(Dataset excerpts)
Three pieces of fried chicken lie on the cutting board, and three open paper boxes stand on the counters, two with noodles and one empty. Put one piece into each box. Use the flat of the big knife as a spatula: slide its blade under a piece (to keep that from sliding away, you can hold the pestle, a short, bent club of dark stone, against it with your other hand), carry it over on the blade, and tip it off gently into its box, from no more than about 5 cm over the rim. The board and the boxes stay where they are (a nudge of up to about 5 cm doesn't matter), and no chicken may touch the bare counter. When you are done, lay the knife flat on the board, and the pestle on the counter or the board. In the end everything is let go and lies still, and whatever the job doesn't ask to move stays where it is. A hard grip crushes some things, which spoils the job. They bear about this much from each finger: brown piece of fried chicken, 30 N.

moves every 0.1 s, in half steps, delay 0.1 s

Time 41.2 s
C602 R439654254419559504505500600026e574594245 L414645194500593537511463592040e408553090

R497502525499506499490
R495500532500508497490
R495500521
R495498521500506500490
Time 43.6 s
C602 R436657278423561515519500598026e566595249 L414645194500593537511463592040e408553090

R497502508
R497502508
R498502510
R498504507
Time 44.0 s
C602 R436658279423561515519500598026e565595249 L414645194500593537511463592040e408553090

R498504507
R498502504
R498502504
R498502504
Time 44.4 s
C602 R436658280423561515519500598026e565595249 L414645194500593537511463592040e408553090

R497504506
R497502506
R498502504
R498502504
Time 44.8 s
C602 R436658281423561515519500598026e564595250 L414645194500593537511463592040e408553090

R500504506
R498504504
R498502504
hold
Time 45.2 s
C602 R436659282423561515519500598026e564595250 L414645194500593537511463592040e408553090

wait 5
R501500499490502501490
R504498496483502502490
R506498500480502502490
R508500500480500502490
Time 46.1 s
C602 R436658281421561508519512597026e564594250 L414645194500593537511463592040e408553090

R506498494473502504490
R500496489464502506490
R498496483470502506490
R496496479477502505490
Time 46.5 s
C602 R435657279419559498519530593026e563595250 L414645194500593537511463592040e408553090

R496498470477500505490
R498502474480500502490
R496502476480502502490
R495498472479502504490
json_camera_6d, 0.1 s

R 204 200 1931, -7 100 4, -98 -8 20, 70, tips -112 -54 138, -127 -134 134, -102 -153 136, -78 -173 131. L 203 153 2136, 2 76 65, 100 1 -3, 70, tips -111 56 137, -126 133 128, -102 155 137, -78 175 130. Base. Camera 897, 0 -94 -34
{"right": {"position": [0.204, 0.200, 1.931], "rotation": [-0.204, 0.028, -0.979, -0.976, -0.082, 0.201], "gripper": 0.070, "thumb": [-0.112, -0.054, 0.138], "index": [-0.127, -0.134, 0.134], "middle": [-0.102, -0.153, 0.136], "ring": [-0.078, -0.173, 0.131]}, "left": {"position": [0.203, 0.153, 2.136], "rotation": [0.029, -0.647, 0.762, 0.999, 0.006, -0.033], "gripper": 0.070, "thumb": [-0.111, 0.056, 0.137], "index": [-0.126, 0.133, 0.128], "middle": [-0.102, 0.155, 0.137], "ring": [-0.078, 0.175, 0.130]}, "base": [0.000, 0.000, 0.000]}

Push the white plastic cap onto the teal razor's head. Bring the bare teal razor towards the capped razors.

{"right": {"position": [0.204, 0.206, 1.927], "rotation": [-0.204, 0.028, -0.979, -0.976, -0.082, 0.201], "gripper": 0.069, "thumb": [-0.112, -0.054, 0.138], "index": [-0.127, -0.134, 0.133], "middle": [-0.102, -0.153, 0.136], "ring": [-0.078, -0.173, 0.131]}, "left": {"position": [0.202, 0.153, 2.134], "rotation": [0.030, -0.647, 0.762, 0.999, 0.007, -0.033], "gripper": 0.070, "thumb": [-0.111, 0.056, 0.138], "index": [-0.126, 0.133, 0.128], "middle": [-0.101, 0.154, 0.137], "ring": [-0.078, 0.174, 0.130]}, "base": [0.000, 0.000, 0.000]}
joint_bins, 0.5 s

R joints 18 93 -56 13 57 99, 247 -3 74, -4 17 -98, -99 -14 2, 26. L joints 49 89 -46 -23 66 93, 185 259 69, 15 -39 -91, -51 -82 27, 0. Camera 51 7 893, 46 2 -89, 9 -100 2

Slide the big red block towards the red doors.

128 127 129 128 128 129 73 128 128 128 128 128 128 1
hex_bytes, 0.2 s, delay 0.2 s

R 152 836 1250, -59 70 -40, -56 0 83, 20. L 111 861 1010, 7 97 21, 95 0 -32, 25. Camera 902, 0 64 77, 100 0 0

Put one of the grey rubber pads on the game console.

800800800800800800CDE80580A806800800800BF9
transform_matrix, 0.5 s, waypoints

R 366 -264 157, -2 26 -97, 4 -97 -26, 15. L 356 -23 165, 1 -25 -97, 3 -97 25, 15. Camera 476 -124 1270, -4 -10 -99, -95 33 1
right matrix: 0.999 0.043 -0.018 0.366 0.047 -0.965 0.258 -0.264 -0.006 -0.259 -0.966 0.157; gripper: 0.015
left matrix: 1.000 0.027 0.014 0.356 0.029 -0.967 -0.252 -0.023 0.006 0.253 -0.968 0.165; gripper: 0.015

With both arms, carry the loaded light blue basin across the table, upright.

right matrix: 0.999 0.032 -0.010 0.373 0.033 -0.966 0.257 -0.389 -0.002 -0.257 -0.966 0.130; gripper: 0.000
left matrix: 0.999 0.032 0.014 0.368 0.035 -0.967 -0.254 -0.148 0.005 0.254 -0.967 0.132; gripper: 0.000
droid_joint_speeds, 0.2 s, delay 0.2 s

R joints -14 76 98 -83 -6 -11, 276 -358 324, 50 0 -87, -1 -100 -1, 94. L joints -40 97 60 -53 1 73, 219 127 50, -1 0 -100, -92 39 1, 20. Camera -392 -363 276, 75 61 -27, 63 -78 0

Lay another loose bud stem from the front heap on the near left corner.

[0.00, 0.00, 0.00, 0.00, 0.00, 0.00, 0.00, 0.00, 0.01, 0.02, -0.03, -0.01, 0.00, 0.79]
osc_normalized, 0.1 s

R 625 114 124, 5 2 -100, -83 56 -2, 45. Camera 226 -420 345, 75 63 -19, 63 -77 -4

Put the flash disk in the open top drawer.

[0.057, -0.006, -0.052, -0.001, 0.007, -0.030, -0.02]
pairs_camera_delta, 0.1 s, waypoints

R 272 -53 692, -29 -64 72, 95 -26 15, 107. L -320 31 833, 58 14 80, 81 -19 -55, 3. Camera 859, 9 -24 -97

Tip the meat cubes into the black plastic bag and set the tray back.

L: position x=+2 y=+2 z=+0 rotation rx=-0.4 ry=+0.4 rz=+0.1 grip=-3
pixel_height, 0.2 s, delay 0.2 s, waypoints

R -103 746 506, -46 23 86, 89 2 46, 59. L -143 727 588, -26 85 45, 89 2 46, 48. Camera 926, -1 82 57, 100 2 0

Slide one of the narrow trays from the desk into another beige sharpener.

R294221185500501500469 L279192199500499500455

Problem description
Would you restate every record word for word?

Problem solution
Three pieces of fried chicken lie on the cutting board, and three open paper boxes stand on the counters, two with noodles and one empty. Put one piece into each box. Use the flat of the big knife as a spatula: slide its blade under a piece (to keep that from sliding away, you can hold the pestle, a short, bent club of dark stone, against it with your other hand), carry it over on the blade, and tip it off gently into its box, from no more than about 5 cm over the rim. The board and the boxes stay where they are (a nudge of up to about 5 cm doesn't matter), and no chicken may touch the bare counter. When you are done, lay the knife flat on the board, and the pestle on the counter or the board. In the end everything is let go and lies still, and whatever the job doesn't ask to move stays where it is. A hard grip crushes some things, which spoils the job. They bear about this much from each finger: brown piece of fried chicken, 30 N.

moves every 0.1 s, in half steps, delay 0.1 s

Time 41.2 s
C602 R439654254419559504505500600026e574594245 L414645194500593537511463592040e408553090

R497502525499506499490
R495500532500508497490
R495500521
R495498521500506500490
Time 43.6 s
C602 R436657278423561515519500598026e566595249 L414645194500593537511463592040e408553090

R497502508
R497502508
R498502510
R498504507
Time 44.0 s
C602 R436658279423561515519500598026e565595249 L414645194500593537511463592040e408553090

R498504507
R498502504
R498502504
R498502504
Time 44.4 s
C602 R436658280423561515519500598026e565595249 L414645194500593537511463592040e408553090

R497504506
R497502506
R498502504
R498502504
Time 44.8 s
C602 R436658281423561515519500598026e564595250 L414645194500593537511463592040e408553090

R500504506
R498504504
R498502504
hold
Time 45.2 s
C602 R436659282423561515519500598026e564595250 L414645194500593537511463592040e408553090

wait 5
R501500499490502501490
R504498496483502502490
R506498500480502502490
R508500500480500502490
Time 46.1 s
C602 R436658281421561508519512597026e564594250 L414645194500593537511463592040e408553090

R506498494473502504490
R500496489464502506490
R498496483470502506490
R496496479477502505490
Time 46.5 s
C602 R435657279419559498519530593026e563595250 L414645194500593537511463592040e408553090

R496498470477500505490
R498502474480500502490
R496502476480502502490
R495498472479502504490
json_camera_6d, 0.1 s

R 204 200 1931, -7 100 4, -98 -8 20, 70, tips -112 -54 138, -127 -134 134, -102 -153 136, -78 -173 131. L 203 153 2136, 2 76 65, 100 1 -3, 70, tips -111 56 137, -126 133 128, -102 155 137, -78 175 130. Base. Camera 897, 0 -94 -34
{"right": {"position": [0.204, 0.200, 1.931], "rotation": [-0.204, 0.028, -0.979, -0.976, -0.082, 0.201], "gripper": 0.070, "thumb": [-0.112, -0.054, 0.138], "index": [-0.127, -0.134, 0.134], "middle": [-0.102, -0.153, 0.136], "ring": [-0.078, -0.173, 0.131]}, "left": {"position": [0.203, 0.153, 2.136], "rotation": [0.029, -0.647, 0.762, 0.999, 0.006, -0.033], "gripper": 0.070, "thumb": [-0.111, 0.056, 0.137], "index": [-0.126, 0.133, 0.128], "middle": [-0.102, 0.155, 0.137], "ring": [-0.078, 0.175, 0.130]}, "base": [0.000, 0.000, 0.000]}

Push the white plastic cap onto the teal razor's head. Bring the bare teal razor towards the capped razors.

{"right": {"position": [0.204, 0.206, 1.927], "rotation": [-0.204, 0.028, -0.979, -0.976, -0.082, 0.201], "gripper": 0.069, "thumb": [-0.112, -0.054, 0.138], "index": [-0.127, -0.134, 0.133], "middle": [-0.102, -0.153, 0.136], "ring": [-0.078, -0.173, 0.131]}, "left": {"position": [0.202, 0.153, 2.134], "rotation": [0.030, -0.647, 0.762, 0.999, 0.007, -0.033], "gripper": 0.070, "thumb": [-0.111, 0.056, 0.138], "index": [-0.126, 0.133, 0.128], "middle": [-0.101, 0.154, 0.137], "ring": [-0.078, 0.174, 0.130]}, "base": [0.000, 0.000, 0.000]}
joint_bins, 0.5 s

R joints 18 93 -56 13 57 99, 247 -3 74, -4 17 -98, -99 -14 2, 26. L joints 49 89 -46 -23 66 93, 185 259 69, 15 -39 -91, -51 -82 27, 0. Camera 51 7 893, 46 2 -89, 9 -100 2

Slide the big red block towards the red doors.

128 127 129 128 128 129 73 128 128 128 128 128 128 1
hex_bytes, 0.2 s, delay 0.2 s

R 152 836 1250, -59 70 -40, -56 0 83, 20. L 111 861 1010, 7 97 21, 95 0 -32, 25. Camera 902, 0 64 77, 100 0 0

Put one of the grey rubber pads on the game console.

800800800800800800CDE80580A806800800800BF9
transform_matrix, 0.5 s, waypoints

R 366 -264 157, -2 26 -97, 4 -97 -26, 15. L 356 -23 165, 1 -25 -97, 3 -97 25, 15. Camera 476 -124 1270, -4 -10 -99, -95 33 1
right matrix: 0.999 0.043 -0.018 0.366 0.047 -0.965 0.258 -0.264 -0.006 -0.259 -0.966 0.157; gripper: 0.015
left matrix: 1.000 0.027 0.014 0.356 0.029 -0.967 -0.252 -0.023 0.006 0.253 -0.968 0.165; gripper: 0.015

With both arms, carry the loaded light blue basin across the table, upright.

right matrix: 0.999 0.032 -0.010 0.373 0.033 -0.966 0.257 -0.389 -0.002 -0.257 -0.966 0.130; gripper: 0.000
left matrix: 0.999 0.032 0.014 0.368 0.035 -0.967 -0.254 -0.148 0.005 0.254 -0.967 0.132; gripper: 0.000
droid_joint_speeds, 0.2 s, delay 0.2 s

R joints -14 76 98 -83 -6 -11, 276 -358 324, 50 0 -87, -1 -100 -1, 94. L joints -40 97 60 -53 1 73, 219 127 50, -1 0 -100, -92 39 1, 20. Camera -392 -363 276, 75 61 -27, 63 -78 0

Lay another loose bud stem from the front heap on the near left corner.

[0.00, 0.00, 0.00, 0.00, 0.00, 0.00, 0.00, 0.00, 0.01, 0.02, -0.03, -0.01, 0.00, 0.79]
osc_normalized, 0.1 s

R 625 114 124, 5 2 -100, -83 56 -2, 45. Camera 226 -420 345, 75 63 -19, 63 -77 -4

Put the flash disk in the open top drawer.

[0.057, -0.006, -0.052, -0.001, 0.007, -0.030, -0.02]
pairs_camera_delta, 0.1 s, waypoints

R 272 -53 692, -29 -64 72, 95 -26 15, 107. L -320 31 833, 58 14 80, 81 -19 -55, 3. Camera 859, 9 -24 -97

Tip the meat cubes into the black plastic bag and set the tray back.

L: position x=+2 y=+2 z=+0 rotation rx=-0.4 ry=+0.4 rz=+0.1 grip=-3
pixel_height, 0.2 s, delay 0.2 s, waypoints

R -103 746 506, -46 23 86, 89 2 46, 59. L -143 727 588, -26 85 45, 89 2 46, 48. Camera 926, -1 82 57, 100 2 0

Slide one of the narrow trays from the desk into another beige sharpener.

R294221185500501500469 L279192199500499500455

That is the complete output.